The gut microbiome, resistome, and mycobiome in preterm newborn infants and mouse pups: lack of lasting effects by antimicrobial therapy or probiotic prophylaxis

Elizabeth Y Yuu  1 Christoph Bührer  2 Tim Eckmanns  3 Marcus Fulde  4 Michaela Herz  5 Oliver Kurzai  5   6 Christin Lindstedt  2 Gianni Panagiotou  6   7   8 Vitor C Piro  1   4 Aleksandar Radonic  3 Bernhard Y Renard  1 Annicka Reuss  3   9 Sara Leal Siliceo  6 Nadja Thielemann  5 Andrea Thürmer  3 Kira van Vorst  4 Lothar H Wieler  1   3 Sebastian Haller  10
Affiliations

The gut microbiome, resistome, and mycobiome in preterm newborn infants and mouse pups: lack of lasting effects by antimicrobial therapy or probiotic prophylaxis

Elizabeth Y Yuu et al. Gut Pathog. .

Abstract

Background: Enhancing our understanding of the underlying influences of medical interventions on the microbiome, resistome and mycobiome of preterm born infants holds significant potential for advancing infection prevention and treatment strategies. We conducted a prospective quasi-intervention study to better understand how antibiotics, and probiotics, and other medical factors influence the gut development of preterm infants. A controlled neonatal mice model was conducted in parallel, designed to closely reflect and predict exposures. Preterm infants and neonatal mice were stratified into four groups: antibiotics only, probiotics only, antibiotics followed by probiotics, and none of these interventions. Stool samples from both preterm infants and neonatal mice were collected at varying time points and analyzed by 16 S rRNA amplicon sequencing, ITS amplicon sequencing and whole genome shotgun sequencing.

Results: The human infant microbiomes showed an unexpectedly high degree of heterogeneity.
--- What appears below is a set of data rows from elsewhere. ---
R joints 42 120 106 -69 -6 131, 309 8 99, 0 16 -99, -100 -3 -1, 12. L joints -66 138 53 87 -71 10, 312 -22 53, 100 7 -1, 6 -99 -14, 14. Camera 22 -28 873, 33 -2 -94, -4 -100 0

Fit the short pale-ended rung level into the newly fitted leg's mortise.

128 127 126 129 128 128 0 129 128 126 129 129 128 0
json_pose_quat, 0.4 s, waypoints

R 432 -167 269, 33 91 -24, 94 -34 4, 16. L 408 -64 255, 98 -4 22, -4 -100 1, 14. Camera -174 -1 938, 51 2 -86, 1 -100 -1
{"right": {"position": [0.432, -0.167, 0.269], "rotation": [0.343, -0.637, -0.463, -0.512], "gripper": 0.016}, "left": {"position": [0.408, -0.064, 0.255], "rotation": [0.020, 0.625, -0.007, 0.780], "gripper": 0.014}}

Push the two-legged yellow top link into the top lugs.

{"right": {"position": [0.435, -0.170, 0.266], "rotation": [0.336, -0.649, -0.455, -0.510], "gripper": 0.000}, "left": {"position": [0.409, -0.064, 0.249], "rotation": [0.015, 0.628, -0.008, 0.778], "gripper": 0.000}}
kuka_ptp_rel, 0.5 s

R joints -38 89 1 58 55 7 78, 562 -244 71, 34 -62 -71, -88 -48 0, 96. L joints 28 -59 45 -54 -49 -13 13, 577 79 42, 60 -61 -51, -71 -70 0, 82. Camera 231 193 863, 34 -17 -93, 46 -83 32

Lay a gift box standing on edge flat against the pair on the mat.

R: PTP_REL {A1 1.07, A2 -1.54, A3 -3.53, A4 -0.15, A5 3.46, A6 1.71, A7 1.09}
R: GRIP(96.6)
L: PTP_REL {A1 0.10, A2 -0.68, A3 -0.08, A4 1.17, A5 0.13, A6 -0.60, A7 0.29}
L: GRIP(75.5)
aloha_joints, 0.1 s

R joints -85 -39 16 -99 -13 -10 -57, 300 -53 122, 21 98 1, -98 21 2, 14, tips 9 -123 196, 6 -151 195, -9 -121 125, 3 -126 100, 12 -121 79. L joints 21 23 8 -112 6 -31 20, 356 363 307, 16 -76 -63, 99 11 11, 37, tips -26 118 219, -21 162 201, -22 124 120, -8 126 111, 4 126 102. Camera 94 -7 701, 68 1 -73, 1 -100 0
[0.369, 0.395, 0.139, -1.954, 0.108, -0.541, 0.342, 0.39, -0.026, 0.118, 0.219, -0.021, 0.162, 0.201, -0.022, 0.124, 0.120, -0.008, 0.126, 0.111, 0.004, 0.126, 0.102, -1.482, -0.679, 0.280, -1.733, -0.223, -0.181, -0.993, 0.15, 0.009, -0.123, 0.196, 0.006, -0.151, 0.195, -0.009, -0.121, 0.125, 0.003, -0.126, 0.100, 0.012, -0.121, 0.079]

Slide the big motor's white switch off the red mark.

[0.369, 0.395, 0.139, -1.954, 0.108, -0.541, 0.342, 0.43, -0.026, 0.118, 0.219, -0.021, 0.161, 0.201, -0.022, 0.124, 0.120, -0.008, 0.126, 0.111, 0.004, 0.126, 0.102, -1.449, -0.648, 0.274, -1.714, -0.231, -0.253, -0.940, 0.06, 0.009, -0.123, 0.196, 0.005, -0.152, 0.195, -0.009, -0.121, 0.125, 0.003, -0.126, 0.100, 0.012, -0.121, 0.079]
Little impact from medical exposure (antibiotics/probiotics) was observed on the strain patterns, however, Bifidobacterium bifidum was found more abundant after exposure to probiotics, regardless of prior antibiotic administration. Twenty-seven antibiotic resistant genes were identified in the resistome. High intra-variability was evident within the different treatment groups. Lastly, we found significant effects of antibiotics and probiotics on the mycobiome but not on the microbiome and resistome of preterm infants.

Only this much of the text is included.